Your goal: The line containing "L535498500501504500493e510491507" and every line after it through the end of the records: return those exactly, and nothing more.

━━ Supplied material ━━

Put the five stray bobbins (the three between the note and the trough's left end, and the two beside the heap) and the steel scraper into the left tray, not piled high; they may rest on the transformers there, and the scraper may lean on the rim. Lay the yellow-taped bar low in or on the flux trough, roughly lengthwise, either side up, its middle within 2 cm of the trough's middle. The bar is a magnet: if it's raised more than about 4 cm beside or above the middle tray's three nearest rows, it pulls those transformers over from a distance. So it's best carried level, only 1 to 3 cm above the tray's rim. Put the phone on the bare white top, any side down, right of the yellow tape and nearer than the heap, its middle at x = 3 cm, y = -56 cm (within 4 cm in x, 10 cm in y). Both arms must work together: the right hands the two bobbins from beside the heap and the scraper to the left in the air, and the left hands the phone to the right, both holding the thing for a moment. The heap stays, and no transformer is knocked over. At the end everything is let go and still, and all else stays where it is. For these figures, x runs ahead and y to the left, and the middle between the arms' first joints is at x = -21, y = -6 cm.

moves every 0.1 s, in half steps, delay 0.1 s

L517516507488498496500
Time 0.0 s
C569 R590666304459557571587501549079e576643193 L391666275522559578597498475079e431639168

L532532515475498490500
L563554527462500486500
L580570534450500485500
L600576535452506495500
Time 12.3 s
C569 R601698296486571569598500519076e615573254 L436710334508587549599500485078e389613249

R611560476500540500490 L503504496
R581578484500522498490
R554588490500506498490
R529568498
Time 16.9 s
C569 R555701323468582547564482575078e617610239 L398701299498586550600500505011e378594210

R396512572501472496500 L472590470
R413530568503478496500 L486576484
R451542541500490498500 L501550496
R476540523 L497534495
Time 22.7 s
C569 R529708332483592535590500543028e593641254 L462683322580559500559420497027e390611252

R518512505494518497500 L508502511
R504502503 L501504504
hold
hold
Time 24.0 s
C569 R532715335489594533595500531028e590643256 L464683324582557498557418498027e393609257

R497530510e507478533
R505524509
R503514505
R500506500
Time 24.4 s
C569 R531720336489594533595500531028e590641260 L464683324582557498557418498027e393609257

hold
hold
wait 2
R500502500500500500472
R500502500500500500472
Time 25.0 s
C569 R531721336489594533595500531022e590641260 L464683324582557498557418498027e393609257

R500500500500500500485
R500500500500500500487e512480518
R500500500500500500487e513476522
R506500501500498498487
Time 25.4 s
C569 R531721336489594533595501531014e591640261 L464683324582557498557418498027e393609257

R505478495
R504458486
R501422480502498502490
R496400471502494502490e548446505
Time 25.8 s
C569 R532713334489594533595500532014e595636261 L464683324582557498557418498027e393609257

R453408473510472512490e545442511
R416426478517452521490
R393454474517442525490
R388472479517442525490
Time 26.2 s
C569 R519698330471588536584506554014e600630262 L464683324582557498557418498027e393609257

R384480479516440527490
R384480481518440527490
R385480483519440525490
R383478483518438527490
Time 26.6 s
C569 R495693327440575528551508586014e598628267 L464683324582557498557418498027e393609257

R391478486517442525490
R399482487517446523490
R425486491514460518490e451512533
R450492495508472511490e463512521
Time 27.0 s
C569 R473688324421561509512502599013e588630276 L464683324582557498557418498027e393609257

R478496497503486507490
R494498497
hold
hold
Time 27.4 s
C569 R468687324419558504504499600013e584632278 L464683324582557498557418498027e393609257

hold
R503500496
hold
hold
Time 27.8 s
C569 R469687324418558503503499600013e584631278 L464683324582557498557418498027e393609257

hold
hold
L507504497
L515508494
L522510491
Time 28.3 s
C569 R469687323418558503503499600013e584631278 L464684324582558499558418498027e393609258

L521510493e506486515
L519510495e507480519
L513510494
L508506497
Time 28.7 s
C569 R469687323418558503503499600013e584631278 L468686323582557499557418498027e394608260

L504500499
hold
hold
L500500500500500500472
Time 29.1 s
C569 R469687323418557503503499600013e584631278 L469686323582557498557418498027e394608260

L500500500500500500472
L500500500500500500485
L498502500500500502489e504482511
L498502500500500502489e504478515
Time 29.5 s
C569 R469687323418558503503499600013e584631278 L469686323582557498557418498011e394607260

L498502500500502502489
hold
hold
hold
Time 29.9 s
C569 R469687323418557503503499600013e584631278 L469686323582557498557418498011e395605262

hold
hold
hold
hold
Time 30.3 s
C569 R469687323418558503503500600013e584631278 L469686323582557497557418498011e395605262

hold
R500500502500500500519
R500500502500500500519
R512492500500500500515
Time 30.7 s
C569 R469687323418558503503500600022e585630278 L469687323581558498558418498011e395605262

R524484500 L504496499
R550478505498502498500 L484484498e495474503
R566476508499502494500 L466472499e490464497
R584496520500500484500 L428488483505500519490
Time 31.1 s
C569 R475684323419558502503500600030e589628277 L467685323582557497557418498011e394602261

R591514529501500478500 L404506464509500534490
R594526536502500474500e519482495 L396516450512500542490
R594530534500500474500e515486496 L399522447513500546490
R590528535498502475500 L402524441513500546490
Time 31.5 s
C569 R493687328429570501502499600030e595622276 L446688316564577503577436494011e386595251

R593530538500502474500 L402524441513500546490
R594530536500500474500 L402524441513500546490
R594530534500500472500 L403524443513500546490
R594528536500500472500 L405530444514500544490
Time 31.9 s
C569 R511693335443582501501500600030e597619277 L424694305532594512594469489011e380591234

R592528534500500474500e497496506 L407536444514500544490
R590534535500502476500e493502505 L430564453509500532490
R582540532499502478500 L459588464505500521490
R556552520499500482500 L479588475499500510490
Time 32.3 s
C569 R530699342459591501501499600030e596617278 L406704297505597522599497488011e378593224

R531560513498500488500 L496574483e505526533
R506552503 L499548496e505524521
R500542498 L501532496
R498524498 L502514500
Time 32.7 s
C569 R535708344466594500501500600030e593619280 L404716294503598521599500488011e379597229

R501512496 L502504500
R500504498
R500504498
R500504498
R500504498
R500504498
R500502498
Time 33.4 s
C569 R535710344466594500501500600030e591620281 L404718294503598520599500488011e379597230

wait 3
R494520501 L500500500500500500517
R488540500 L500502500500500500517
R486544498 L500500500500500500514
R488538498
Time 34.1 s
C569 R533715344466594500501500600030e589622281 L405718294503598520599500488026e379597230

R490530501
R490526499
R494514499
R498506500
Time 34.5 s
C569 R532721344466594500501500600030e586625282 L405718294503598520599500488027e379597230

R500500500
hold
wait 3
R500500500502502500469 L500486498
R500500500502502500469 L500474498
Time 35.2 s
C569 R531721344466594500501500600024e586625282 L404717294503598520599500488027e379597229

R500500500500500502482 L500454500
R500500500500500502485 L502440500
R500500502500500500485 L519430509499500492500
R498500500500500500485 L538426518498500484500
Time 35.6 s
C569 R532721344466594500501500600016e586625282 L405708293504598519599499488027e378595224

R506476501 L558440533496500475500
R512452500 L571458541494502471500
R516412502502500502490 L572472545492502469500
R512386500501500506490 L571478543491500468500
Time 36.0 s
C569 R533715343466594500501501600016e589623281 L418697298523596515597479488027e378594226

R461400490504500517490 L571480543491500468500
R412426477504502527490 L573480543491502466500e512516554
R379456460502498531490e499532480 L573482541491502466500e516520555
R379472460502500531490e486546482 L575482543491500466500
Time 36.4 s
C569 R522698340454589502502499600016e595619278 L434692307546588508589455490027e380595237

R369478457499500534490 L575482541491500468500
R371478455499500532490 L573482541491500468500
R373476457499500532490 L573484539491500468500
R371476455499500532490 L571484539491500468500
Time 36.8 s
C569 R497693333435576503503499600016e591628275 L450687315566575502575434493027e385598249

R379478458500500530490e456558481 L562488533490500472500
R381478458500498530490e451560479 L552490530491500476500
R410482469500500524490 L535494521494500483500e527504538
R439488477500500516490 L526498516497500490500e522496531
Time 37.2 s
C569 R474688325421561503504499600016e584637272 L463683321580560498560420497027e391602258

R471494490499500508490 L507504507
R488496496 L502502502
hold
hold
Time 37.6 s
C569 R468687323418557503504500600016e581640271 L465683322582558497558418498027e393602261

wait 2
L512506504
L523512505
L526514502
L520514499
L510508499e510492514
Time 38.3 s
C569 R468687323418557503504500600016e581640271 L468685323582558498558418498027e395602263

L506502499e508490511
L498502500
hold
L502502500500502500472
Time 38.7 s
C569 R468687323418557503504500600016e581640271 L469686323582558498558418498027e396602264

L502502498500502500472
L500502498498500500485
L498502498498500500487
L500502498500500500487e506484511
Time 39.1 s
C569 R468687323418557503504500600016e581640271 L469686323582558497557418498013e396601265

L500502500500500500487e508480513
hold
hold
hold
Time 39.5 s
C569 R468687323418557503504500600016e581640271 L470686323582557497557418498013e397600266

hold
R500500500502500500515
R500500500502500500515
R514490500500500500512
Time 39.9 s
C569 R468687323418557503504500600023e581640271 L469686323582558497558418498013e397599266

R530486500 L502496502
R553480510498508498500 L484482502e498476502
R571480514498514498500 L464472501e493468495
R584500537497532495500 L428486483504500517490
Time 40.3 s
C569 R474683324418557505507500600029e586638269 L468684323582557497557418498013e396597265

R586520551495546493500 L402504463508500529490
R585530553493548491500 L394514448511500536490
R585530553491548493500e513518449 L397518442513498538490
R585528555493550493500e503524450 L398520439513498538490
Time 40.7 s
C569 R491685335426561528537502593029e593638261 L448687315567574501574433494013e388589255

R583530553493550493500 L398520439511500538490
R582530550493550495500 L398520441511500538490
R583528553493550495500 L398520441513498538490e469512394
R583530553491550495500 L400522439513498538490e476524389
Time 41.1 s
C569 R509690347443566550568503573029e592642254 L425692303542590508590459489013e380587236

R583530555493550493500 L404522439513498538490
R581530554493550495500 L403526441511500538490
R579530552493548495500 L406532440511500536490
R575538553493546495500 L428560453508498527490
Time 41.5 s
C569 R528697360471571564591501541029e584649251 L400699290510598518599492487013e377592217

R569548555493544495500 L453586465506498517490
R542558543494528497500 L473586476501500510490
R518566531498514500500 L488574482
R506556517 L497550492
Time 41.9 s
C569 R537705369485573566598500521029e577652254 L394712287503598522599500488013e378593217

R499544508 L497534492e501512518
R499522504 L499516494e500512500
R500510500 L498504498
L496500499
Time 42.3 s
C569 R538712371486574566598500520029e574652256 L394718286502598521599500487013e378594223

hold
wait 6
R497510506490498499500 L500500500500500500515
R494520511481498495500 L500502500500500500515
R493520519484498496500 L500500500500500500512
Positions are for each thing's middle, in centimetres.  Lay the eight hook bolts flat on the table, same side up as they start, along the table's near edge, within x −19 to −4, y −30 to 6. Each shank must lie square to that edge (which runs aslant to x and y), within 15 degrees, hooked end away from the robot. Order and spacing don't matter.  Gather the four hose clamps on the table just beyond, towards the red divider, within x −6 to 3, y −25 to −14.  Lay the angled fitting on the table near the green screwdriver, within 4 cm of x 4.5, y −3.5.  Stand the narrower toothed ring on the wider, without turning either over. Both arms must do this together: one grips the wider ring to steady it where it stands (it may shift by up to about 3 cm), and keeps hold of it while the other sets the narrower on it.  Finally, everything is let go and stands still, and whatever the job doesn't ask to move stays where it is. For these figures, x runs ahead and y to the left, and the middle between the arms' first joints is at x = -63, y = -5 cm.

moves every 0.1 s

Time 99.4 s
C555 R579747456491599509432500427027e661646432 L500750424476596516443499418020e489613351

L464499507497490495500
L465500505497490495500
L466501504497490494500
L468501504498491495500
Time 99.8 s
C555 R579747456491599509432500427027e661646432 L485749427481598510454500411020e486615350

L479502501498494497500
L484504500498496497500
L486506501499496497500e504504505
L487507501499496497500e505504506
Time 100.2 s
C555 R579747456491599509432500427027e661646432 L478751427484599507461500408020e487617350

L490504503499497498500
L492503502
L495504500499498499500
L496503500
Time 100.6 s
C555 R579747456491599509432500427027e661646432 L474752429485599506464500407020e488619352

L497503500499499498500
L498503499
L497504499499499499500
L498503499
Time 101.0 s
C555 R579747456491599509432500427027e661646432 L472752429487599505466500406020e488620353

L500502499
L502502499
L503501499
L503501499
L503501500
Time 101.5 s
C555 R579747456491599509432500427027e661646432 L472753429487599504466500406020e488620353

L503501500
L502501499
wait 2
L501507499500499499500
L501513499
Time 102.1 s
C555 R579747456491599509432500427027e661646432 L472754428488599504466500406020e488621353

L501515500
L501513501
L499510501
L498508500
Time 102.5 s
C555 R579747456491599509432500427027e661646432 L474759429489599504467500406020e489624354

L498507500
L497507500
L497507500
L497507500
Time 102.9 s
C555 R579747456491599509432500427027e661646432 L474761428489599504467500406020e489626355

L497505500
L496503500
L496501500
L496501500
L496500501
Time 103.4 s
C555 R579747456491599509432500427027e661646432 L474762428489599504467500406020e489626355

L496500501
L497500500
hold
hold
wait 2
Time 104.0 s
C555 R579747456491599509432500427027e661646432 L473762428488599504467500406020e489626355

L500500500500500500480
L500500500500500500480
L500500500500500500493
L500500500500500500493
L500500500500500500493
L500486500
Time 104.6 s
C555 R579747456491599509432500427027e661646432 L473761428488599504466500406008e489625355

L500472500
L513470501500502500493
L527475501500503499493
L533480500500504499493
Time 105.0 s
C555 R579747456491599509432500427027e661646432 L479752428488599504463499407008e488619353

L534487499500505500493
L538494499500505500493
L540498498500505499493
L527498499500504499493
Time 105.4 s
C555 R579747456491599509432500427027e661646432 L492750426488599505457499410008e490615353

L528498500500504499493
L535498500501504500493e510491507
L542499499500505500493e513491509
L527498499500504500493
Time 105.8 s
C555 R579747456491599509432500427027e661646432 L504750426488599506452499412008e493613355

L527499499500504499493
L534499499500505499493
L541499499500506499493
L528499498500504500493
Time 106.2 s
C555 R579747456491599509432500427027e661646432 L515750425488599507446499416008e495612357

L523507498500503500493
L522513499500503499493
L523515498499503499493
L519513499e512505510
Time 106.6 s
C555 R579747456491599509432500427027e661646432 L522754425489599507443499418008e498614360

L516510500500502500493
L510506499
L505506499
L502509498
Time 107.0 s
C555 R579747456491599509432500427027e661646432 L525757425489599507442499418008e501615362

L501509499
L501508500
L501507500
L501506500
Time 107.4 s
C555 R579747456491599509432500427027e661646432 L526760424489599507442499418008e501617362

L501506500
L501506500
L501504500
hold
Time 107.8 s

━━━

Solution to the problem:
L535498500501504500493e510491507
L542499499500505500493e513491509
L527498499500504500493
Time 105.8 s
C555 R579747456491599509432500427027e661646432 L504750426488599506452499412008e493613355

L527499499500504499493
L534499499500505499493
L541499499500506499493
L528499498500504500493
Time 106.2 s
C555 R579747456491599509432500427027e661646432 L515750425488599507446499416008e495612357

L523507498500503500493
L522513499500503499493
L523515498499503499493
L519513499e512505510
Time 106.6 s
C555 R579747456491599509432500427027e661646432 L522754425489599507443499418008e498614360

L516510500500502500493
L510506499
L505506499
L502509498
Time 107.0 s
C555 R579747456491599509432500427027e661646432 L525757425489599507442499418008e501615362

L501509499
L501508500
L501507500
L501506500
Time 107.4 s
C555 R579747456491599509432500427027e661646432 L526760424489599507442499418008e501617362

L501506500
L501506500
L501504500
hold
Time 107.8 s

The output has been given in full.